🤖 AI Summary
To address the limitations of GNSS-denied environments, complex unstructured terrain, and heavy reliance on manual operation in UAV inspection, this paper proposes a LiDAR-driven quadrotor autonomous inspection system. Methodologically, it introduces a novel two-stage paradigm—“human-in-the-loop mapping followed by fully autonomous execution”—integrating 3D LiDAR SLAM for robust pose estimation, ESDF-based real-time collision avoidance, TSP-optimized inspection point sequencing, and a lightweight navigation control framework. Key contributions include: (1) advancing robust pose estimation and task-oriented path planning under GNSS-denied conditions; and (2) enabling rapid deployment by non-expert users for high-precision inspection across industrial, geological, and agricultural scenarios. Experimental results demonstrate a 40% reduction in trajectory length and a 57% decrease in flight time compared to manual operation, with stable performance across diverse cluttered environments—including sloped terrain, landslide areas, farmland, factories, and forests.
📝 Abstract
In recent years, autonomous unmanned aerial vehicle (UAV) technology has seen rapid advancements, significantly improving operational efficiency and mitigating risks associated with manual tasks in domains such as industrial inspection, agricultural monitoring, and search-and-rescue missions. Despite these developments, existing UAV inspection systems encounter two critical challenges: limited reliability in complex, unstructured, and GNSS-denied environments, and a pronounced dependency on skilled operators. To overcome these limitations, this study presents a LiDAR-based UAV inspection system employing a dual-phase workflow: human-in-the-loop inspection and autonomous inspection.
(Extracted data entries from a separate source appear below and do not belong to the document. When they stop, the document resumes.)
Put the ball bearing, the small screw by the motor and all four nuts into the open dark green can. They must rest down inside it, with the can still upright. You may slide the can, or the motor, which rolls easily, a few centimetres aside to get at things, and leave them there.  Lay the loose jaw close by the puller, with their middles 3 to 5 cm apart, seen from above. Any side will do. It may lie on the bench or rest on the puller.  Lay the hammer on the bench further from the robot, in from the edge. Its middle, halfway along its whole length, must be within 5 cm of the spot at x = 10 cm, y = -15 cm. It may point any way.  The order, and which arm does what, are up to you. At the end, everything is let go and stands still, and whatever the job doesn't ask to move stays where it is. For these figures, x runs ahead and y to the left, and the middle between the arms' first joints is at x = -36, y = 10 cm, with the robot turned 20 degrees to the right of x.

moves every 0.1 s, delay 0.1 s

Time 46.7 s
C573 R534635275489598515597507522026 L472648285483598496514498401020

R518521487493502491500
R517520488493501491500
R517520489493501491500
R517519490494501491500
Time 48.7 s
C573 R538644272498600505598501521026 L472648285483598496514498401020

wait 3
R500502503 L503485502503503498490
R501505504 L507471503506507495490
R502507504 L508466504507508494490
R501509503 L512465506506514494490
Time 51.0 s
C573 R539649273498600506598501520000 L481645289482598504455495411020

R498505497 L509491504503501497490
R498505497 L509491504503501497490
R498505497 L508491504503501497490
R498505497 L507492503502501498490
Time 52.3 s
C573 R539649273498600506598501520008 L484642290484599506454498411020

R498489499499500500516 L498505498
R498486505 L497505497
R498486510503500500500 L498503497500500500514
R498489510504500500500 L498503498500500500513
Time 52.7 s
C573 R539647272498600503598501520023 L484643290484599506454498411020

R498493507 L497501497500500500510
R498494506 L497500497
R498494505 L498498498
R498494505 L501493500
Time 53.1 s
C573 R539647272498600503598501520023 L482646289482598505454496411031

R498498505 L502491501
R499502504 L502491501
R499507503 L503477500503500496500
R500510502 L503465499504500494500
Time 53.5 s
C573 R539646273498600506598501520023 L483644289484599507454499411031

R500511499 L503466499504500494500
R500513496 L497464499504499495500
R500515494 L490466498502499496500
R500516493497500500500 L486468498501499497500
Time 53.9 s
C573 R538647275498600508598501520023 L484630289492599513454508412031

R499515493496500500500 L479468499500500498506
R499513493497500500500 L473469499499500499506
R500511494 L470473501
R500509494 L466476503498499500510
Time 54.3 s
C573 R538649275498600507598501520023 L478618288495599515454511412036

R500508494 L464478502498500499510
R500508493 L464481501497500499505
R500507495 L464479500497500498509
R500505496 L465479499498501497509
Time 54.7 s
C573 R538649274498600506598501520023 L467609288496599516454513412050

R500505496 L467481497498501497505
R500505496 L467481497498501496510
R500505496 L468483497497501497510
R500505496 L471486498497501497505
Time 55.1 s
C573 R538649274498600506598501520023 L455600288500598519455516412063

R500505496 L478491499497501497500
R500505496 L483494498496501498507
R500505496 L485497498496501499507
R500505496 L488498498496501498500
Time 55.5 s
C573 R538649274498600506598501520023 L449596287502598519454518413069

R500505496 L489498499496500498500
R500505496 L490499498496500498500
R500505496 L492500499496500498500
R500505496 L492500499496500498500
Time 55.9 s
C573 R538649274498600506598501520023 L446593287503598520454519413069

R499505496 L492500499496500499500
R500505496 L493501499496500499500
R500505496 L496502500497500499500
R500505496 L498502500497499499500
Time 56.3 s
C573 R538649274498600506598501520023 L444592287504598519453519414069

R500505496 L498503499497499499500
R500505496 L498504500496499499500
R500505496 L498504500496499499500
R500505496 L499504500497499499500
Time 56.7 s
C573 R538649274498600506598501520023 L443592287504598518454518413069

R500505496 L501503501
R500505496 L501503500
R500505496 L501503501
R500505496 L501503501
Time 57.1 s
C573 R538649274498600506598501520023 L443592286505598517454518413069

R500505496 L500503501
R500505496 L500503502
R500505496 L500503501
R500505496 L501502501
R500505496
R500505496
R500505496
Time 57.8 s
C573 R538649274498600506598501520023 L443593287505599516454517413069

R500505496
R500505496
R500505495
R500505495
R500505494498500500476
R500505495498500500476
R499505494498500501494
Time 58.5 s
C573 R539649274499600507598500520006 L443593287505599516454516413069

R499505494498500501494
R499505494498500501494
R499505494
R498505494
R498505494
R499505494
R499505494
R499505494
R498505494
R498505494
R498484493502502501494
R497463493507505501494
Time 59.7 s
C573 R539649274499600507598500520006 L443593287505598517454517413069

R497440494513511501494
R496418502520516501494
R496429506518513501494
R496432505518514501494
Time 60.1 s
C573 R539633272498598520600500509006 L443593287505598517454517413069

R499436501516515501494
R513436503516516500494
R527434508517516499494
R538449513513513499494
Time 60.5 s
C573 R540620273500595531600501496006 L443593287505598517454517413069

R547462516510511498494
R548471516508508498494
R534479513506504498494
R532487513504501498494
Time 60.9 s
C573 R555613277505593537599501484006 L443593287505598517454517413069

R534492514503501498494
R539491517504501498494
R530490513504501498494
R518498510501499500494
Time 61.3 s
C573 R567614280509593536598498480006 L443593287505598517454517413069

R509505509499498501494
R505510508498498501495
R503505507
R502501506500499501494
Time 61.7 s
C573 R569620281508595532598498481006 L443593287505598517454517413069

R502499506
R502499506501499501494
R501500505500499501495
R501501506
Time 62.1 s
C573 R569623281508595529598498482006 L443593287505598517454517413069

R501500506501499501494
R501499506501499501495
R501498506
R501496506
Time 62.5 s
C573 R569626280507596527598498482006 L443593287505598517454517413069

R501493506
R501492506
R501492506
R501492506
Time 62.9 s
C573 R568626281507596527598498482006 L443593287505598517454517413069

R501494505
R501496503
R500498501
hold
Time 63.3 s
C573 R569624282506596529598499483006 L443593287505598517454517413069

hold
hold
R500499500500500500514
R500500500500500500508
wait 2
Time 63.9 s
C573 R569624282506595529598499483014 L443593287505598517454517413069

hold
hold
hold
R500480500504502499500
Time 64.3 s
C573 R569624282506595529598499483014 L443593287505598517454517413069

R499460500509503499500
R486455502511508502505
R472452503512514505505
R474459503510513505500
During the human-in-the-loop phase, untrained pilots are supported by autonomous obstacle avoidance, enabling them to generate 3D maps, specify inspection points, and schedule tasks. Inspection points are then optimized using the Traveling Salesman Problem (TSP) to create efficient task sequences. In the autonomous phase, the quadrotor autonomously executes the planned tasks, ensuring safe and efficient data acquisition. Comprehensive field experiments conducted in various environments, including slopes, landslides, agricultural fields, factories, and forests, confirm the system's reliability and flexibility. Results reveal significant enhancements in inspection efficiency, with autonomous operations reducing trajectory length by up to 40% and flight time by 57% compared to human-in-the-loop operations. These findings underscore the potential of the proposed system to enhance UAV-based inspections in safety-critical and resource-constrained scenarios.